Lifesaving Society
- Established: 1908
- Type: Nonprofit
- Legal status: Registered charity
- Region served: Canada
- Official language: English, French
- Website: www.lifesaving.ca

= Royal Life Saving Society Canada =

Canadian registered charity

The Royal Life Saving Society Canada, commonly known as the Lifesaving Society or LSS, is a Canadian registered charity that works to prevent water-related injuries through various programs across Canada. The Lifesaving Society is an independent organization that is composed of ten provincial/territorial branches, tens of thousands of individual members, and over 4,000 affiliated swimming pools, waterfronts, schools and clubs. The society helps prevent drowning and aquatic injury through its training programs, public education, drowning-prevention research, safety management and overseeing the sport of lifesaving. They are one of five nationally recognized first aid training organizations in Canada, alongside the Heart and Stroke Foundation, Red Cross, St. John Ambulance, and the Canadian Ski Patrol.

==History==
The Royal Life Saving Society arrived in Canada in 1894 with its Honorary Representative, Arthur Lewis Cochrane, who joined the faculty of Upper Canada College in Toronto as a "Drill Instructor". The society became formalized with the establishment in 1908 of the Ontario Branch as the first Canadian branch of the Royal Life Saving Society UK.

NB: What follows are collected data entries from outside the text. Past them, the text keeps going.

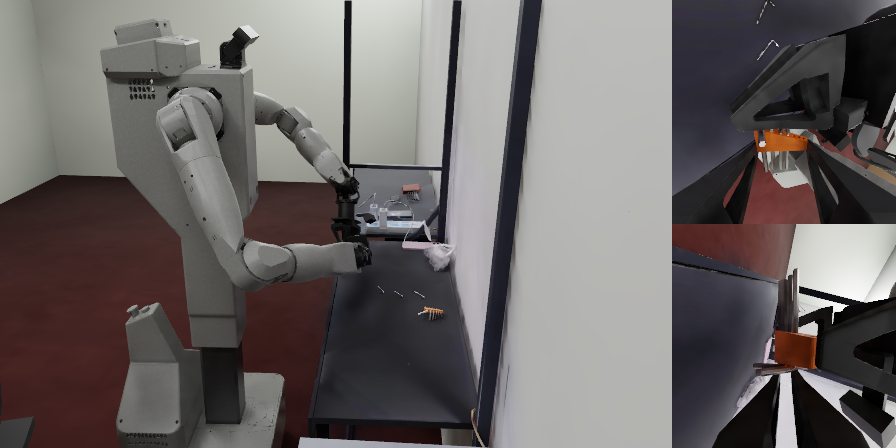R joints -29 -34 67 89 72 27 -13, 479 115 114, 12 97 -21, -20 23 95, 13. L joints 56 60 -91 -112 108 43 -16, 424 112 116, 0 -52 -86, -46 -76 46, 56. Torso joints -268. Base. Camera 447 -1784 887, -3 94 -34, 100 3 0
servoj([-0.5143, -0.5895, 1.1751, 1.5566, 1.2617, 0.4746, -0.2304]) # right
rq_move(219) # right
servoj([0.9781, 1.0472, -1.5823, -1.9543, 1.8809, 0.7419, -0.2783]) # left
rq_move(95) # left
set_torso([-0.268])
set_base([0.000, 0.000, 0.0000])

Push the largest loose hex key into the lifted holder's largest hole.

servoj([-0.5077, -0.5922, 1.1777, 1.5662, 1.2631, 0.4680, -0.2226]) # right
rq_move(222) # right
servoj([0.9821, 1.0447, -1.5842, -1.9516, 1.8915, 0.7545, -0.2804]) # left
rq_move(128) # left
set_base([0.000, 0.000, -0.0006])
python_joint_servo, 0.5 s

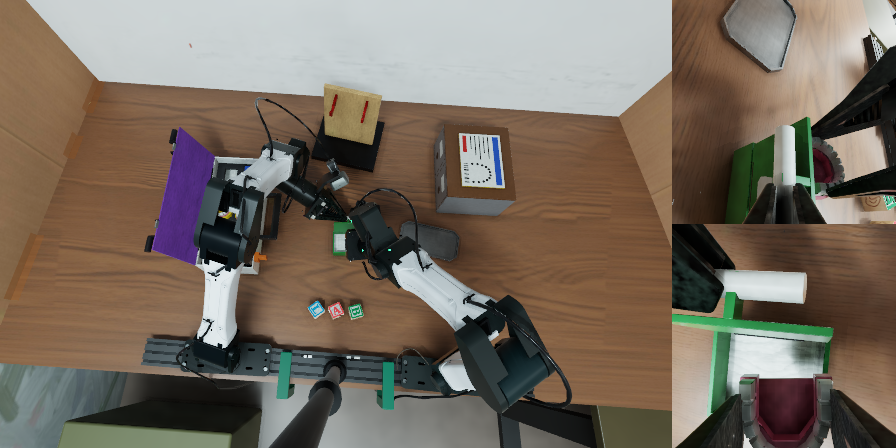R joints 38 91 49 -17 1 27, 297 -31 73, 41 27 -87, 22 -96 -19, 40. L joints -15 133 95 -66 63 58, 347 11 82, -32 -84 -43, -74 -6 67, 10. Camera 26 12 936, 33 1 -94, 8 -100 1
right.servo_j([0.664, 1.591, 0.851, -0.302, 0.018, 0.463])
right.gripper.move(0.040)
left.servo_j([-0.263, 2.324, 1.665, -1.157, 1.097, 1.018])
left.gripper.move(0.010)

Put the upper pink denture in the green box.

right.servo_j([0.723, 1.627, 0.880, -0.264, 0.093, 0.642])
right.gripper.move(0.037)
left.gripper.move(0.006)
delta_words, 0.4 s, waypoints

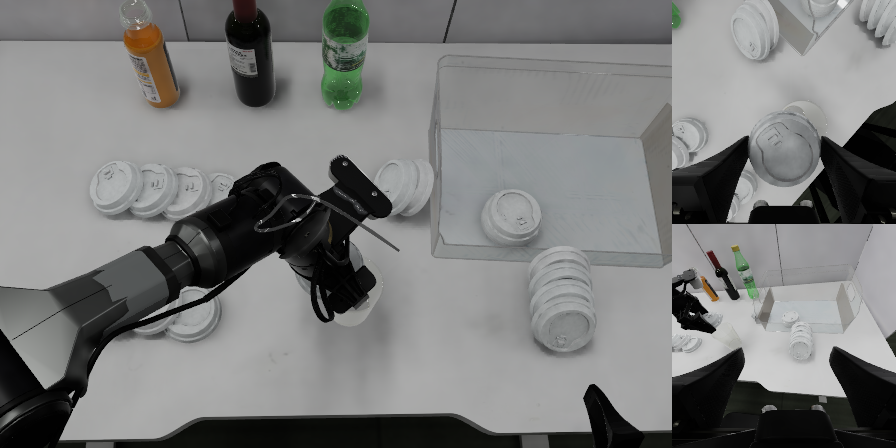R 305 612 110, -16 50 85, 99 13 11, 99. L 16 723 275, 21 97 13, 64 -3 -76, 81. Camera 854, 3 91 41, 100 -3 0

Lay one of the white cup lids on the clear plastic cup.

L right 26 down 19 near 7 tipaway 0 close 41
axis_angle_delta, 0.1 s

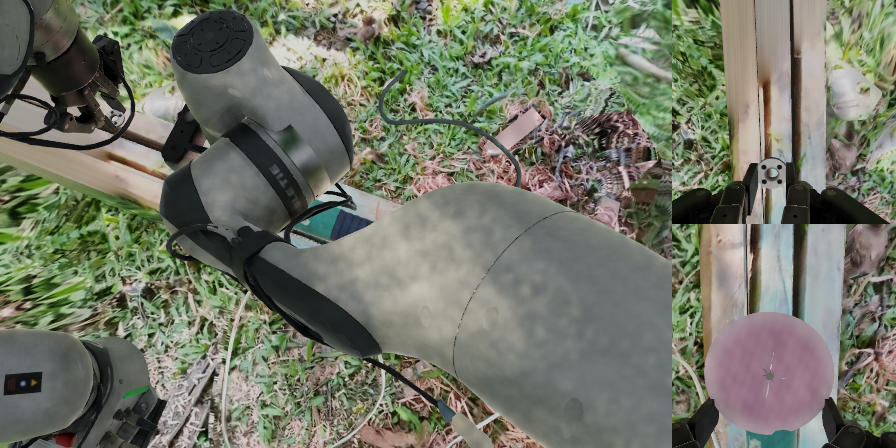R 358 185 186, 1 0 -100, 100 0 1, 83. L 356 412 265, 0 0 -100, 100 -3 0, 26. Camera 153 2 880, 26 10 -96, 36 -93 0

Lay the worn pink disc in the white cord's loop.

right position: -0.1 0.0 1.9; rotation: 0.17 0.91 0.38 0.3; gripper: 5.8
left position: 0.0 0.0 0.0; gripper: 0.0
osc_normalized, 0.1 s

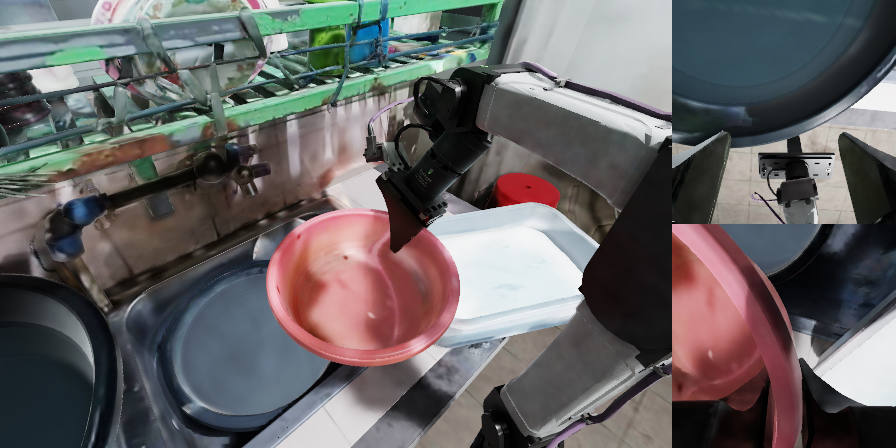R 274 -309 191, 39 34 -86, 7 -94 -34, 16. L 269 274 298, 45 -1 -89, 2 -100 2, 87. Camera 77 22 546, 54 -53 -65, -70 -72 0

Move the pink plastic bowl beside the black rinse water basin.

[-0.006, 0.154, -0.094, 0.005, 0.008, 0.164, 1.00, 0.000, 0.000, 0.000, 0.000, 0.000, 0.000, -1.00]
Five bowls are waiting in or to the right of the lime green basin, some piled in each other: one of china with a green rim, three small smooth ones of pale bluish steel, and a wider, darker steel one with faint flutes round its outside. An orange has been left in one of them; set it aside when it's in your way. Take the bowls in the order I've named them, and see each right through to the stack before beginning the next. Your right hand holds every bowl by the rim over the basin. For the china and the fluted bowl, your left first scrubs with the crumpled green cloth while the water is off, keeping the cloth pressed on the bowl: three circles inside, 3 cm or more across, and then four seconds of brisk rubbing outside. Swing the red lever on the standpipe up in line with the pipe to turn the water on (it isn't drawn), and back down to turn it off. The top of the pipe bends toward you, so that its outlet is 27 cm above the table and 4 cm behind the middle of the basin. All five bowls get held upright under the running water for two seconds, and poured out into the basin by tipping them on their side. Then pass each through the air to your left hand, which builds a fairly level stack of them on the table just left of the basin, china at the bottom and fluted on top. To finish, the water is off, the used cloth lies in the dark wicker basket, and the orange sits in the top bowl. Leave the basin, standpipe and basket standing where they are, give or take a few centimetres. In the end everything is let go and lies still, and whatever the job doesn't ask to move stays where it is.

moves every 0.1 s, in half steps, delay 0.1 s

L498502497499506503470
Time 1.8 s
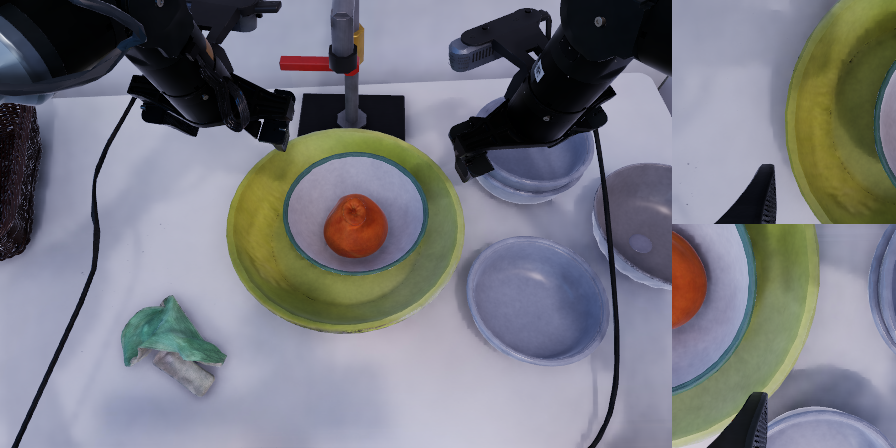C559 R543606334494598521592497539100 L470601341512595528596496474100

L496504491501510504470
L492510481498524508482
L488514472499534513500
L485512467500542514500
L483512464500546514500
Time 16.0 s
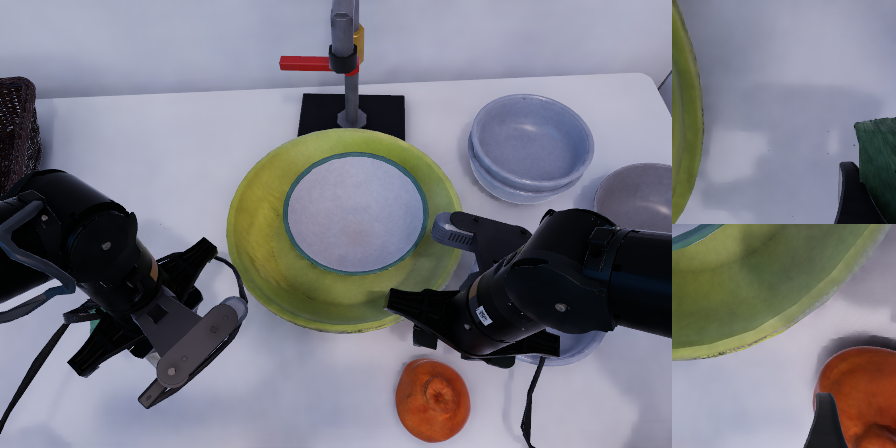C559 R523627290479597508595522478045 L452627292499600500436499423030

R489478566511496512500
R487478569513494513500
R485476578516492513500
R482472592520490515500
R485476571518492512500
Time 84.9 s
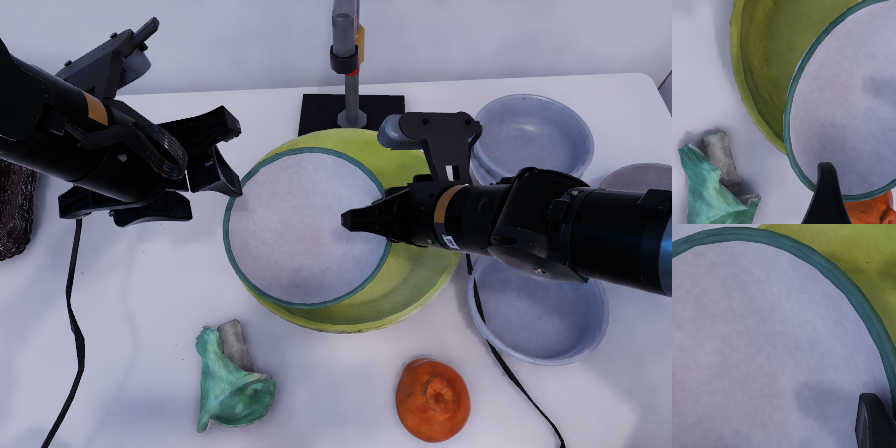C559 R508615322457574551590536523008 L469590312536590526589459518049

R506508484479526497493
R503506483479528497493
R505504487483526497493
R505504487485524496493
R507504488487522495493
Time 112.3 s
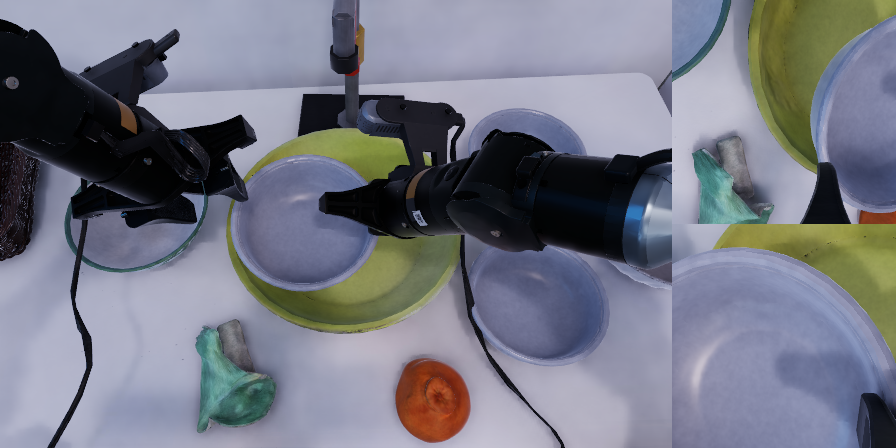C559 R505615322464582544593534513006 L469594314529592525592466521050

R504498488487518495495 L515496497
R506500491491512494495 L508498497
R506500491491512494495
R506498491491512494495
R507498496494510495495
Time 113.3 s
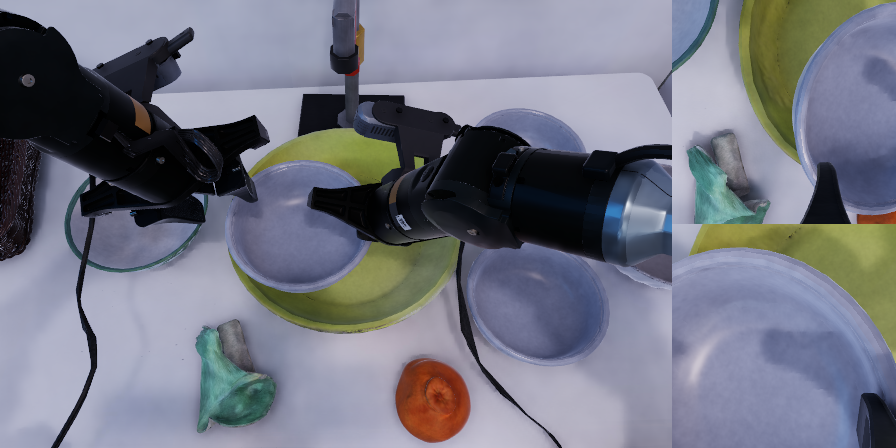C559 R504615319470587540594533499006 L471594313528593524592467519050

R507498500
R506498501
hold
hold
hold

The Ontario branch of the RLSS was founded on December 10, 1908, with J. Howard Crocker as a charter member. Crocker introduced RLSS to the YMCA curriculum, and served as president of the Ontario branch of the RLSS from 1934 to 1937.

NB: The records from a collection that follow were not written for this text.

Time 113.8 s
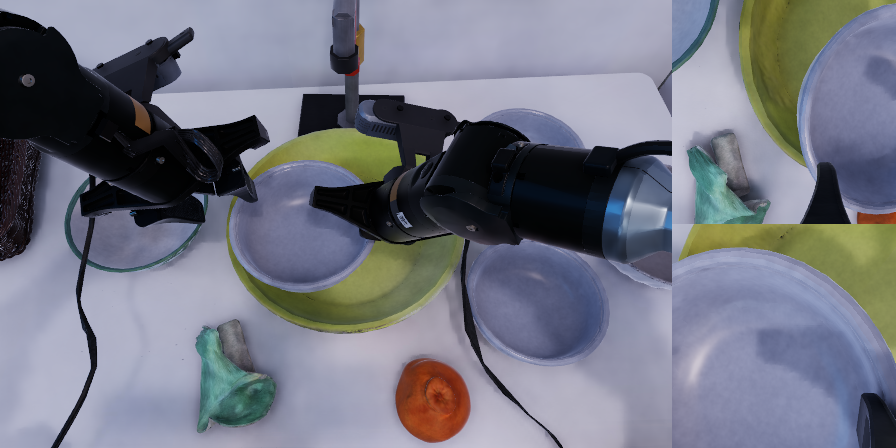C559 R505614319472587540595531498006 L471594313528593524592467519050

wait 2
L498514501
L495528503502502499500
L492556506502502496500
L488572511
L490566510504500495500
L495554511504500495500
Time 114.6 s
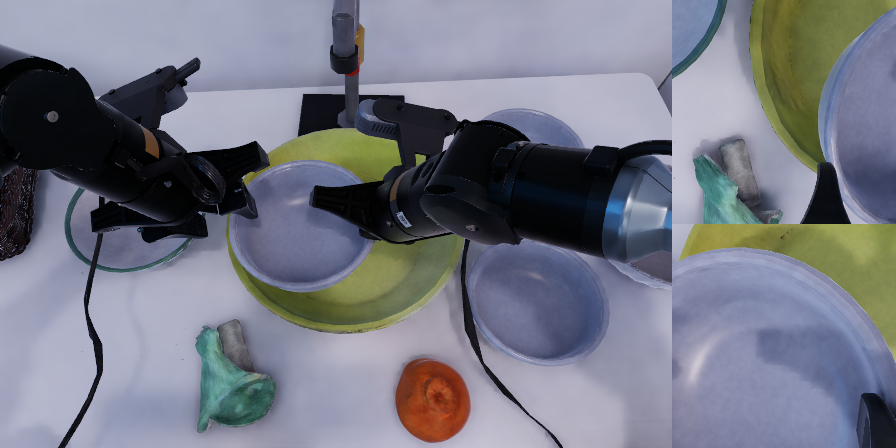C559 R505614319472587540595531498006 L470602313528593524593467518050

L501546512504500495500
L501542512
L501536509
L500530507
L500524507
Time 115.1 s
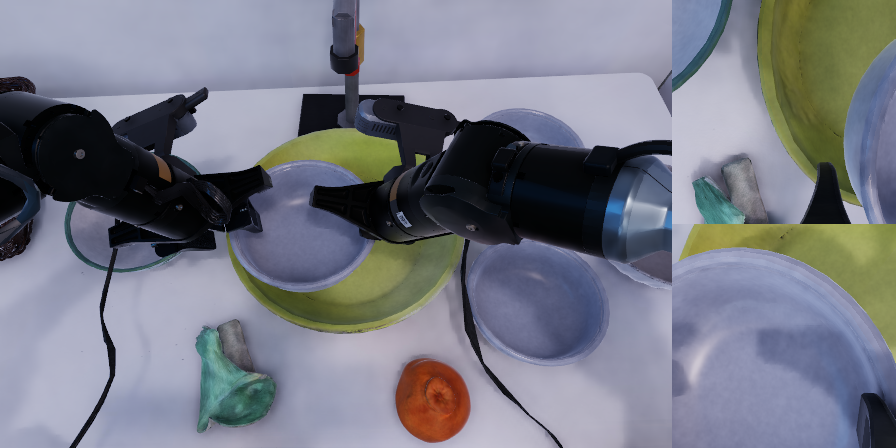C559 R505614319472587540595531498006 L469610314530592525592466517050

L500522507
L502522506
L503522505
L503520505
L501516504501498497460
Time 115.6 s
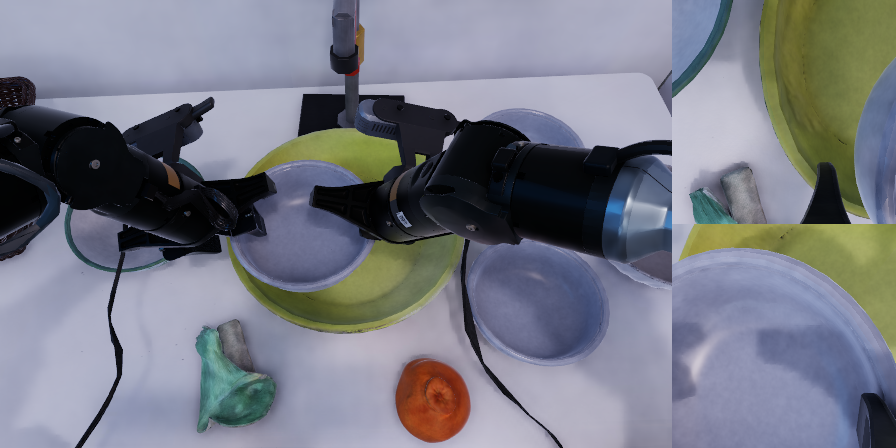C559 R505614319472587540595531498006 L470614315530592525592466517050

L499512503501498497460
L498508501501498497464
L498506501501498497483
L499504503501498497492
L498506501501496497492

==Programs and certifications==
Annually, over one million Canadians take part in the society's swimming, lifesaving, lifeguard and leadership training programs. The Lifesaving Society is incorporated in Canada under the name "The Royal Life Saving Society Canada/La Société Royale de Sauvetage Canada", and it has branches for every province and territory. The Lifesaving Society represents Canada in the International Life Saving Federation and the Royal Life Saving Society Commonwealth.

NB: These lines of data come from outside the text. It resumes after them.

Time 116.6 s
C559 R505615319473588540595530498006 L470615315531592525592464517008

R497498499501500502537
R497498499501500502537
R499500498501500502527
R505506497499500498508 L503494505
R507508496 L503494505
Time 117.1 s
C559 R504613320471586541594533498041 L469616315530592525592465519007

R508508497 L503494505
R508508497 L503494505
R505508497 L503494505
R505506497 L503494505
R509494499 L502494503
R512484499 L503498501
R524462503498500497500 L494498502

The society sets the standards for aquatic safety in Canada and certifies Canada's National Lifeguards. The society is the Canadian governing body for the sport of lifesaving, which is recognized by the International Olympic Committee and the Commonwealth Games Federation.

In 2012, the Lifesaving Society joined forces with the Canadian Red Cross and the Public Health Agency of Canada to launch the Open Water Wisdom initiative, which is a community water activity safety program dedicated to bringing awareness to recreational water safety issues nationally and in hundreds of remote communities across Canada.